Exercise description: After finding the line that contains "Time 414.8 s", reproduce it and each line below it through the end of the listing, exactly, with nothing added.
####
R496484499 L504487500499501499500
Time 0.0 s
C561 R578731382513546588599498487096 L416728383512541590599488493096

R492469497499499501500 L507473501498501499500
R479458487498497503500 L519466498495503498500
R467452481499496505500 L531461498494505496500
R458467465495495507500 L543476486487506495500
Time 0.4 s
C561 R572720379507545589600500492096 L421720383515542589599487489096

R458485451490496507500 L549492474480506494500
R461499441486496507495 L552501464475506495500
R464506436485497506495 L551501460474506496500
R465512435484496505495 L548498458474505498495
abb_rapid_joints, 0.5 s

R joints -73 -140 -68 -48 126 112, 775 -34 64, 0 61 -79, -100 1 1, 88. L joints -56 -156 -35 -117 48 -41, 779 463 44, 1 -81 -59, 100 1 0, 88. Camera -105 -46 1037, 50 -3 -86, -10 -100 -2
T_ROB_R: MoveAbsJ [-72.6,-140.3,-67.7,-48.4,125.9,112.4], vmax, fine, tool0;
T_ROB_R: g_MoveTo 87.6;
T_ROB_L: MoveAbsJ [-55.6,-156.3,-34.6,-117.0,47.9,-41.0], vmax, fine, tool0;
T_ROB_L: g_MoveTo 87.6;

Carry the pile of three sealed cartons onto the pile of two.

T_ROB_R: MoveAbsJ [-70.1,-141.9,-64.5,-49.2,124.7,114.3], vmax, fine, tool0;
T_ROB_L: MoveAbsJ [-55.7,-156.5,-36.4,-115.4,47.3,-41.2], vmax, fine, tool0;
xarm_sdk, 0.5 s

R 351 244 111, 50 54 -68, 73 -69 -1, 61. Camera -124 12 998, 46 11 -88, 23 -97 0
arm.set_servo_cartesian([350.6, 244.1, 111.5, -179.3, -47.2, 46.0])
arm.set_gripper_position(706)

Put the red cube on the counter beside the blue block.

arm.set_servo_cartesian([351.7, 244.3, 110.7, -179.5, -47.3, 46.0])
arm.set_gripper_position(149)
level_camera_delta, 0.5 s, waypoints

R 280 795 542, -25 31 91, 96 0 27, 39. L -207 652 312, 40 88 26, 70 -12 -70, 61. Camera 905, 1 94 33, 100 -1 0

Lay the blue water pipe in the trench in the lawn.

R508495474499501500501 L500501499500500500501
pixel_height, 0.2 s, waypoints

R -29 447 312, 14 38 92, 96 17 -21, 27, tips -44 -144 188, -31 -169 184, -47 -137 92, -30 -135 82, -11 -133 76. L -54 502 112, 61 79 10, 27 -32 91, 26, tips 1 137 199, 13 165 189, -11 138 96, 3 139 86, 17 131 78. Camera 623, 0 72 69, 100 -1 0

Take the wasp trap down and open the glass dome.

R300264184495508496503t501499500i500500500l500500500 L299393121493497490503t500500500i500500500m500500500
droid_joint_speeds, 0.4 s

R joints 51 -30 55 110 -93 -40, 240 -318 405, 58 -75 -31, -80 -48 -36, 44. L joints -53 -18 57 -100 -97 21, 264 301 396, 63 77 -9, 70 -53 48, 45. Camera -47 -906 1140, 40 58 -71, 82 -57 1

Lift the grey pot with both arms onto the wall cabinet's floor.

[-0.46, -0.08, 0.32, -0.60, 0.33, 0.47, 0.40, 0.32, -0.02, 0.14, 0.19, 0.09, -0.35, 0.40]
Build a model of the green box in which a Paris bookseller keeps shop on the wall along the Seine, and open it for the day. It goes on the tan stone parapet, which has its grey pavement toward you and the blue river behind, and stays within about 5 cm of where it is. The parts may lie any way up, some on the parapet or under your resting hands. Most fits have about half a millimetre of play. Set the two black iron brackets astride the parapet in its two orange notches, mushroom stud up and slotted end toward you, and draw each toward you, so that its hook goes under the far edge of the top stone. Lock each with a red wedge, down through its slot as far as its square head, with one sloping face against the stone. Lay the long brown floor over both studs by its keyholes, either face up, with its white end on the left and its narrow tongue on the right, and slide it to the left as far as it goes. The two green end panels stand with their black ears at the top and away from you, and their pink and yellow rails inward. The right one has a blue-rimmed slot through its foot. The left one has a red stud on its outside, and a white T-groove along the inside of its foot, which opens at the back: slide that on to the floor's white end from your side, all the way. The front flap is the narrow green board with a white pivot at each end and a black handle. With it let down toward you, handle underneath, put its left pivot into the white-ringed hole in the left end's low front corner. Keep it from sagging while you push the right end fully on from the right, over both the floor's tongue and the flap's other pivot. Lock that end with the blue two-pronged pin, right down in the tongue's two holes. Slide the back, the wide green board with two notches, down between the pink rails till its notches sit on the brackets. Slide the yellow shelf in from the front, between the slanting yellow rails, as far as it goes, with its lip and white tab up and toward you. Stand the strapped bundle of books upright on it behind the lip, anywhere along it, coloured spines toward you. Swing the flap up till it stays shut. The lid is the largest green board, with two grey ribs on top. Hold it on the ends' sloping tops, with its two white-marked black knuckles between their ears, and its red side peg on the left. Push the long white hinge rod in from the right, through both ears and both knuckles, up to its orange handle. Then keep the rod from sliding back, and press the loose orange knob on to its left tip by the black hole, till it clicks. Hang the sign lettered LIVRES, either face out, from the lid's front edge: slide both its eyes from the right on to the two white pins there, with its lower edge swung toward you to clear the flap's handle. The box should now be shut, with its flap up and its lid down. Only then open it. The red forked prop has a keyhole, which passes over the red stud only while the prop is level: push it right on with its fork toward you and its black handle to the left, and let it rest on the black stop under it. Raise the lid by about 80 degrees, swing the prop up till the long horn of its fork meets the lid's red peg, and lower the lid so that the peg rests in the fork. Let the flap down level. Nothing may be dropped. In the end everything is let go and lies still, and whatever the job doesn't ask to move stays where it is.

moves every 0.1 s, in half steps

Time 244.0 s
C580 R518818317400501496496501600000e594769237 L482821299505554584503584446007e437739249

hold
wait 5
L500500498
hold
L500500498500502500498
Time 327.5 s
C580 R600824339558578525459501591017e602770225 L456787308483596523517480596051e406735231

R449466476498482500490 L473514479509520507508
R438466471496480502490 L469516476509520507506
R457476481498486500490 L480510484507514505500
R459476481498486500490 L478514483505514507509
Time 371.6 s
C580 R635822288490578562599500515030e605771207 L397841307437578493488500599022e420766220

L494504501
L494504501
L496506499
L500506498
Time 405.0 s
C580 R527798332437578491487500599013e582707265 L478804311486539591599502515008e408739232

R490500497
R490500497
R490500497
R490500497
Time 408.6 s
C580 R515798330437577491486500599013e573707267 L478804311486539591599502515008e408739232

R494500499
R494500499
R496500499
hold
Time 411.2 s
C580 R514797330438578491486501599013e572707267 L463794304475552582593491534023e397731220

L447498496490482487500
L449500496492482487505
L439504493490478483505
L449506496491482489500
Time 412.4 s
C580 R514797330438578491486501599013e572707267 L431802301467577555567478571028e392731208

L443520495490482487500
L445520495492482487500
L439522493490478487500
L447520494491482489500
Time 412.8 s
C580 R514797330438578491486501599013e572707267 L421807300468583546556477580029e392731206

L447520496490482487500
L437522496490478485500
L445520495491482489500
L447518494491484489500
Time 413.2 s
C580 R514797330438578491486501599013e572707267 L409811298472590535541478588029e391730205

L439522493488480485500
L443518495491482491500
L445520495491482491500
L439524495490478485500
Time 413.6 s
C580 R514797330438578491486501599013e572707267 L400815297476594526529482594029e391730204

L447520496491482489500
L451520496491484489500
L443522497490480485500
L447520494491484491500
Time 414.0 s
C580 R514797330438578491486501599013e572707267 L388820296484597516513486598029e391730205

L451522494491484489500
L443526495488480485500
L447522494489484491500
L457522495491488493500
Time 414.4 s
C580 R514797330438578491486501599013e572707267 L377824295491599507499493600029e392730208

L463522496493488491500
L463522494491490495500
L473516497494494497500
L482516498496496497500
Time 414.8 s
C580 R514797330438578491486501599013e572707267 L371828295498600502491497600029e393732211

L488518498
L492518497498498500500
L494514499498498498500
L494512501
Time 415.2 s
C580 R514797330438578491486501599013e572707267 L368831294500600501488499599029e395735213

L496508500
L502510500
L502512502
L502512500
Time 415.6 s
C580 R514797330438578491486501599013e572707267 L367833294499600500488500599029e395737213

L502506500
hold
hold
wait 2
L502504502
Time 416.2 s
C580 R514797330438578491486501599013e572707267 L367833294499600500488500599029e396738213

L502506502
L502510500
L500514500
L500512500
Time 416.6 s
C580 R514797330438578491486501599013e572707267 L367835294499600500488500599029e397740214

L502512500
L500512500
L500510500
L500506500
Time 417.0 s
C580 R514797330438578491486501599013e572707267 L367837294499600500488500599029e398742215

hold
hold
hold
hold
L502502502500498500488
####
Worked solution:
Time 414.8 s
C580 R514797330438578491486501599013e572707267 L371828295498600502491497600029e393732211

L488518498
L492518497498498500500
L494514499498498498500
L494512501
Time 415.2 s
C580 R514797330438578491486501599013e572707267 L368831294500600501488499599029e395735213

L496508500
L502510500
L502512502
L502512500
Time 415.6 s
C580 R514797330438578491486501599013e572707267 L367833294499600500488500599029e395737213

L502506500
hold
hold
wait 2
L502504502
Time 416.2 s
C580 R514797330438578491486501599013e572707267 L367833294499600500488500599029e396738213

L502506502
L502510500
L500514500
L500512500
Time 416.6 s
C580 R514797330438578491486501599013e572707267 L367835294499600500488500599029e397740214

L502512500
L500512500
L500510500
L500506500
Time 417.0 s
C580 R514797330438578491486501599013e572707267 L367837294499600500488500599029e398742215

hold
hold
hold
hold
L502502502500498500488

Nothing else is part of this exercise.